中身は聞かなくてもわかっている。酒粕だ。
彼の家は、地元では有名な造り酒屋だ。
一番人気のなんとかいう清酒は、確か賞ももらってる。
私は日本酒が飲めないから、飲んだこともないし、名前もいまだに覚えてない。



「なぁ、甘酒ダイエットって知ってる?」

「さぁ、知らんけど。」

「職場の女子が、甘酒ダイエットを始めるから酒粕がほしいてゆうて、それでいっぱいあげたんやけど、全然痩せへんかったらしいわ。」

「そうなん?なんでやろか?」

「よう調べてみたら、甘酒は酒粕からやのうて、酒麹で作らなあかんかったみたいやわ。
そら、そうやわなぁ。
酒粕から作る甘酒には、砂糖使うから、カロリー高いわなぁ。」

「へぇ、そうやったんや。」

他愛ない会話。
彼は言ってみれば、空気みたいな人だ。
強く惹き付けられるようなことはないけれど、逆にイライラしたり嫌な気持ちになることは絶対にない。
邪魔にならない、とでも言うのか。
無理をしなくて良いし、一緒にいて、とても楽な人だ。



一応、結婚も視野に入れている。
彼は三男坊だから、酒蔵を継ぐこともない。



「はい、どうぞ。
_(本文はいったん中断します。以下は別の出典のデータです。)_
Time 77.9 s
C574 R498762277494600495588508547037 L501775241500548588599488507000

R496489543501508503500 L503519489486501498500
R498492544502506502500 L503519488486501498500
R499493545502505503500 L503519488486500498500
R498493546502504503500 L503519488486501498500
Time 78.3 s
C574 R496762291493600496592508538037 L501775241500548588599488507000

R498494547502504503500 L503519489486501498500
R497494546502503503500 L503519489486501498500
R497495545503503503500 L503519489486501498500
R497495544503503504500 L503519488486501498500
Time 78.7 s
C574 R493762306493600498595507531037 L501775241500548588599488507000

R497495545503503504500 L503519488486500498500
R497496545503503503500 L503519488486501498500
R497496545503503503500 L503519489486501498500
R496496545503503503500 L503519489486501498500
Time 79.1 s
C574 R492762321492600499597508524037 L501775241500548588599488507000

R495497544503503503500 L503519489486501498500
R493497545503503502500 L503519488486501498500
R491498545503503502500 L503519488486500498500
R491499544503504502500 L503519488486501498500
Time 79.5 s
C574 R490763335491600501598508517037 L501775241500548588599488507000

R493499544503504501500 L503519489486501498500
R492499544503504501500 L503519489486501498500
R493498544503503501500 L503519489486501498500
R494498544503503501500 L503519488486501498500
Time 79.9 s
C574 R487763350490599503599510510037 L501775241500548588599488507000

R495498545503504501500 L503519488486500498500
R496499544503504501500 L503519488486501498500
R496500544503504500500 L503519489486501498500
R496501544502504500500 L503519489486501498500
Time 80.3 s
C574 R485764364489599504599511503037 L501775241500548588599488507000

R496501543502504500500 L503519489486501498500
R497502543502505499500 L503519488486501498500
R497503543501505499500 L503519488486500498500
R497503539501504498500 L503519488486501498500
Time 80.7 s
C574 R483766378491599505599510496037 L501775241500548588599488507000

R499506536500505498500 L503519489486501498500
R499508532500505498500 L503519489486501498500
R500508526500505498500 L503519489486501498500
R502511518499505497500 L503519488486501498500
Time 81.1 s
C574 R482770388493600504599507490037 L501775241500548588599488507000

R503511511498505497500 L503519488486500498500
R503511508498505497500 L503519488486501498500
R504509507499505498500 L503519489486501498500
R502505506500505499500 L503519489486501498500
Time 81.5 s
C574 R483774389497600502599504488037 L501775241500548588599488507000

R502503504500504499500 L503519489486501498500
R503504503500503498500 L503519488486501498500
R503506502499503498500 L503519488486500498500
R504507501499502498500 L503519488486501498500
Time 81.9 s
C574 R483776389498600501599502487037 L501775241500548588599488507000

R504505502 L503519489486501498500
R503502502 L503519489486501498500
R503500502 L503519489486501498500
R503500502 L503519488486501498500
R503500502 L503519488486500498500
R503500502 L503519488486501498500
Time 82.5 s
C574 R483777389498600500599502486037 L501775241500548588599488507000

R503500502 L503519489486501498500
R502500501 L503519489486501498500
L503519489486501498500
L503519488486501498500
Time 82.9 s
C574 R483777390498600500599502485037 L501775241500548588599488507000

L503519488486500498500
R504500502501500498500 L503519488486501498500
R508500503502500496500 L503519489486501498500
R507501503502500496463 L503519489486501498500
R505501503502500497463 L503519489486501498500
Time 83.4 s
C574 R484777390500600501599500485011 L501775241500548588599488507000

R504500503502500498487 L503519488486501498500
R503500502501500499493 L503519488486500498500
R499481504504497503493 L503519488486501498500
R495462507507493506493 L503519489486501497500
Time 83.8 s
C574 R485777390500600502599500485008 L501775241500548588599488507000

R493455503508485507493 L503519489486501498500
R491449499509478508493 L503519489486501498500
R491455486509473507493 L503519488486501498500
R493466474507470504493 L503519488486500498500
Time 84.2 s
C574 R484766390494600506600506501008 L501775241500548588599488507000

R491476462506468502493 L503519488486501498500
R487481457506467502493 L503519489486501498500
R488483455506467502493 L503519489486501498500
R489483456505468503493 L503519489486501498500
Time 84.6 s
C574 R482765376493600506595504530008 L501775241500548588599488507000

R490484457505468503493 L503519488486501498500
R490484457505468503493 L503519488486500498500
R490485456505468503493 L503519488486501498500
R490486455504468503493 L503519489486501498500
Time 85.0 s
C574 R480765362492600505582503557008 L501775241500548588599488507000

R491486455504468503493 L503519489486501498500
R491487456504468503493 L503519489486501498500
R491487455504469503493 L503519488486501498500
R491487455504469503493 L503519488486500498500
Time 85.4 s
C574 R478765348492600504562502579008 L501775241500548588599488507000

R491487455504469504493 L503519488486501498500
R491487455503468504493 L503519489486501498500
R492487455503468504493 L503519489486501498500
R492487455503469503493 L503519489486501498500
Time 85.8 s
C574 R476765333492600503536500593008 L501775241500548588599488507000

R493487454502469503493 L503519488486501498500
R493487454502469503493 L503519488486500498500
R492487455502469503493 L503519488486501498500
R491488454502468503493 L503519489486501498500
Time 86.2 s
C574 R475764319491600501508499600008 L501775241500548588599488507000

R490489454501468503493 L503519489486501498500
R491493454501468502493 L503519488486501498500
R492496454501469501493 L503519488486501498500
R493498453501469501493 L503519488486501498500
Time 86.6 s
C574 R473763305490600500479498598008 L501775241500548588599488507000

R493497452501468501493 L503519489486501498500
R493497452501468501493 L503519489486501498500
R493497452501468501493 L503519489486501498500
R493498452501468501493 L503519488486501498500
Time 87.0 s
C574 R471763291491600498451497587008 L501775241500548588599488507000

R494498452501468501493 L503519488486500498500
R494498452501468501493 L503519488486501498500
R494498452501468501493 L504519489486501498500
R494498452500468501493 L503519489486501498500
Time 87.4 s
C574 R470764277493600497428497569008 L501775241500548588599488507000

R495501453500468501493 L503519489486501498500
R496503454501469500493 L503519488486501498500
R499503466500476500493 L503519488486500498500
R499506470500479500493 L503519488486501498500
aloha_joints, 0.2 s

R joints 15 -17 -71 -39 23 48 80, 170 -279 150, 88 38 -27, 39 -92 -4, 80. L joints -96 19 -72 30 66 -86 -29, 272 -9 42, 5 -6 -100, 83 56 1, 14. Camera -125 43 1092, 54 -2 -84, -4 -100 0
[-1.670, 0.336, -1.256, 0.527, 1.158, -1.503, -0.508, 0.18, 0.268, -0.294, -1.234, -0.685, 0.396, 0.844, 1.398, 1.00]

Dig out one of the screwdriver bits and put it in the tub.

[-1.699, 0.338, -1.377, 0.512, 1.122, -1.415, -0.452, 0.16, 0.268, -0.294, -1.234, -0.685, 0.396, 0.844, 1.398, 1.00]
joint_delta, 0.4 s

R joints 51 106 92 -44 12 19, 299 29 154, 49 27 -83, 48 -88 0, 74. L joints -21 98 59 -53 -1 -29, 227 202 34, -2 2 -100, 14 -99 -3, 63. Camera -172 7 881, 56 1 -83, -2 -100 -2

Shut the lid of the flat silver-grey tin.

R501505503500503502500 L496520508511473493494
」

「ありがとう。」



温かい甘酒を彼に出した。
甘酒なんて、きっともう飲み飽きてるだろうけど、冬はいつも甘酒を作る。
彼にもらった酒粕を溶いて、砂糖を入れ、少しだけ生姜を入れてある。



「あぁ、体の芯から温もるわぁ。
亜紀の甘酒は、ほんま、天下一品やな。」

「大袈裟やなぁ。」

いつも彼はほめてくれる。
こんな、誰にでも作れる甘酒を。



「粕汁もあるで。」

「そやおもたわ。」



彼がしょっちゅう酒粕を持ってくるから、私は甘酒と粕汁ばかり作っている。
粕汁も飽きてるだろうに、彼は文句も言わず、いつも食べてくれる。



レシピサイトを見て、酒粕を使った料理をいろいろ作ってみたけれど、やっぱり、甘酒と酒粕が美味しい。
彼も同じ気持ちのようだ。
本当に彼とは気が合う。



いつプロポーズしてくれるのかわからないけど、その日を私は楽しみに待っている。